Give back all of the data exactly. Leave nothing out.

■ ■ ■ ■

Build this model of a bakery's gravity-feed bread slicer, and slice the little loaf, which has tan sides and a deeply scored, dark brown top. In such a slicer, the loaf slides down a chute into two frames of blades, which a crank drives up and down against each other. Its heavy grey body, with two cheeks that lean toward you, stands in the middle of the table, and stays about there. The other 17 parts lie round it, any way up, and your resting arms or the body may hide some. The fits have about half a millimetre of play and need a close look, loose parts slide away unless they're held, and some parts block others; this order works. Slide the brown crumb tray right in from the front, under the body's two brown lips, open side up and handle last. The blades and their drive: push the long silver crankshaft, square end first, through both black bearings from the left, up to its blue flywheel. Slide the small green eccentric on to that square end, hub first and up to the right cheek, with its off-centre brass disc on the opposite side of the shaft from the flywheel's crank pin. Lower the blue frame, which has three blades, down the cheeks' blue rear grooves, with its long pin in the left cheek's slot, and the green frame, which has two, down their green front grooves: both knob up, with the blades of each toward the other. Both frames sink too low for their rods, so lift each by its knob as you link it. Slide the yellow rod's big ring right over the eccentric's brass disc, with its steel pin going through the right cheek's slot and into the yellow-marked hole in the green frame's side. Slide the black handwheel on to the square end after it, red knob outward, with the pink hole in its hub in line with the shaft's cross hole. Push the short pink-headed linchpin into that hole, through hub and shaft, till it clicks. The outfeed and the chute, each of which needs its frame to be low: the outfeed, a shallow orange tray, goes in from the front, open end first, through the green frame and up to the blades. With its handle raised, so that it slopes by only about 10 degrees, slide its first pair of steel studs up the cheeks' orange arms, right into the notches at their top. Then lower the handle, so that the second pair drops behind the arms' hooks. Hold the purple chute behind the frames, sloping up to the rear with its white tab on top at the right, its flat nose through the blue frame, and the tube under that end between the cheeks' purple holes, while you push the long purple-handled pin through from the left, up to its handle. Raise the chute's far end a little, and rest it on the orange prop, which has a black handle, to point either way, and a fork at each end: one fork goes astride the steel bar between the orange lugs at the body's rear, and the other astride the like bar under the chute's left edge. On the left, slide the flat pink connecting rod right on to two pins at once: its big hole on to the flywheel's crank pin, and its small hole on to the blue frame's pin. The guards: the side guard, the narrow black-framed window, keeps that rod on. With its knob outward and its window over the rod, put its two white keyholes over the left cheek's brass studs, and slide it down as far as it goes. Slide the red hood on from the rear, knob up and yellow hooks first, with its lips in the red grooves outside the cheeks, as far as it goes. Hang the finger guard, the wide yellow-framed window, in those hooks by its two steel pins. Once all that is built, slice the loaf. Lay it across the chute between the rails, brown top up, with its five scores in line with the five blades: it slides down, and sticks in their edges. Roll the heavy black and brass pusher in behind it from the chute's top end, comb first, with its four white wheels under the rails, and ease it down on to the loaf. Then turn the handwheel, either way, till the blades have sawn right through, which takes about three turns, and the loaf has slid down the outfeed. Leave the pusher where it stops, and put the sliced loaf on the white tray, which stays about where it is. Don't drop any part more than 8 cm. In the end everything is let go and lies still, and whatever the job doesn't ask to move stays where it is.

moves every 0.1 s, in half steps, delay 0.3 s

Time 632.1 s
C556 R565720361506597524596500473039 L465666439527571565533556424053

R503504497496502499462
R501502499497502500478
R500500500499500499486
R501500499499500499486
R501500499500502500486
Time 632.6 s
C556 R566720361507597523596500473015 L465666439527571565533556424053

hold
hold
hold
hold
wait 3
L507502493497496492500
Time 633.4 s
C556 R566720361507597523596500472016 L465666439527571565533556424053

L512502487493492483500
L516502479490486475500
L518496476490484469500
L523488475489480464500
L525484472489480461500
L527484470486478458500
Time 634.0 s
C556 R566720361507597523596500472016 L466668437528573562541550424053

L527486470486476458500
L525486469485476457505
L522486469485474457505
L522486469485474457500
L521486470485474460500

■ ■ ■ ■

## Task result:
Build this model of a bakery's gravity-feed bread slicer, and slice the little loaf, which has tan sides and a deeply scored, dark brown top. In such a slicer, the loaf slides down a chute into two frames of blades, which a crank drives up and down against each other. Its heavy grey body, with two cheeks that lean toward you, stands in the middle of the table, and stays about there. The other 17 parts lie round it, any way up, and your resting arms or the body may hide some. The fits have about half a millimetre of play and need a close look, loose parts slide away unless they're held, and some parts block others; this order works. Slide the brown crumb tray right in from the front, under the body's two brown lips, open side up and handle last. The blades and their drive: push the long silver crankshaft, square end first, through both black bearings from the left, up to its blue flywheel. Slide the small green eccentric on to that square end, hub first and up to the right cheek, with its off-centre brass disc on the opposite side of the shaft from the flywheel's crank pin. Lower the blue frame, which has three blades, down the cheeks' blue rear grooves, with its long pin in the left cheek's slot, and the green frame, which has two, down their green front grooves: both knob up, with the blades of each toward the other. Both frames sink too low for their rods, so lift each by its knob as you link it. Slide the yellow rod's big ring right over the eccentric's brass disc, with its steel pin going through the right cheek's slot and into the yellow-marked hole in the green frame's side. Slide the black handwheel on to the square end after it, red knob outward, with the pink hole in its hub in line with the shaft's cross hole. Push the short pink-headed linchpin into that hole, through hub and shaft, till it clicks. The outfeed and the chute, each of which needs its frame to be low: the outfeed, a shallow orange tray, goes in from the front, open end first, through the green frame and up to the blades. With its handle raised, so that it slopes by only about 10 degrees, slide its first pair of steel studs up the cheeks' orange arms, right into the notches at their top. Then lower the handle, so that the second pair drops behind the arms' hooks. Hold the purple chute behind the frames, sloping up to the rear with its white tab on top at the right, its flat nose through the blue frame, and the tube under that end between the cheeks' purple holes, while you push the long purple-handled pin through from the left, up to its handle. Raise the chute's far end a little, and rest it on the orange prop, which has a black handle, to point either way, and a fork at each end: one fork goes astride the steel bar between the orange lugs at the body's rear, and the other astride the like bar under the chute's left edge. On the left, slide the flat pink connecting rod right on to two pins at once: its big hole on to the flywheel's crank pin, and its small hole on to the blue frame's pin. The guards: the side guard, the narrow black-framed window, keeps that rod on. With its knob outward and its window over the rod, put its two white keyholes over the left cheek's brass studs, and slide it down as far as it goes. Slide the red hood on from the rear, knob up and yellow hooks first, with its lips in the red grooves outside the cheeks, as far as it goes. Hang the finger guard, the wide yellow-framed window, in those hooks by its two steel pins. Once all that is built, slice the loaf. Lay it across the chute between the rails, brown top up, with its five scores in line with the five blades: it slides down, and sticks in their edges. Roll the heavy black and brass pusher in behind it from the chute's top end, comb first, with its four white wheels under the rails, and ease it down on to the loaf. Then turn the handwheel, either way, till the blades have sawn right through, which takes about three turns, and the loaf has slid down the outfeed. Leave the pusher where it stops, and put the sliced loaf on the white tray, which stays about where it is. Don't drop any part more than 8 cm. In the end everything is let go and lies still, and whatever the job doesn't ask to move stays where it is.

moves every 0.1 s, in half steps, delay 0.3 s

Time 632.1 s
C556 R565720361506597524596500473039 L465666439527571565533556424053

R503504497496502499462
R501502499497502500478
R500500500499500499486
R501500499499500499486
R501500499500502500486
Time 632.6 s
C556 R566720361507597523596500473015 L465666439527571565533556424053

hold
hold
hold
hold
wait 3
L507502493497496492500
Time 633.4 s
C556 R566720361507597523596500472016 L465666439527571565533556424053

L512502487493492483500
L516502479490486475500
L518496476490484469500
L523488475489480464500
L525484472489480461500
L527484470486478458500
Time 634.0 s
C556 R566720361507597523596500472016 L466668437528573562541550424053

L527486470486476458500
L525486469485476457505
L522486469485474457505
L522486469485474457500
L521486470485474460500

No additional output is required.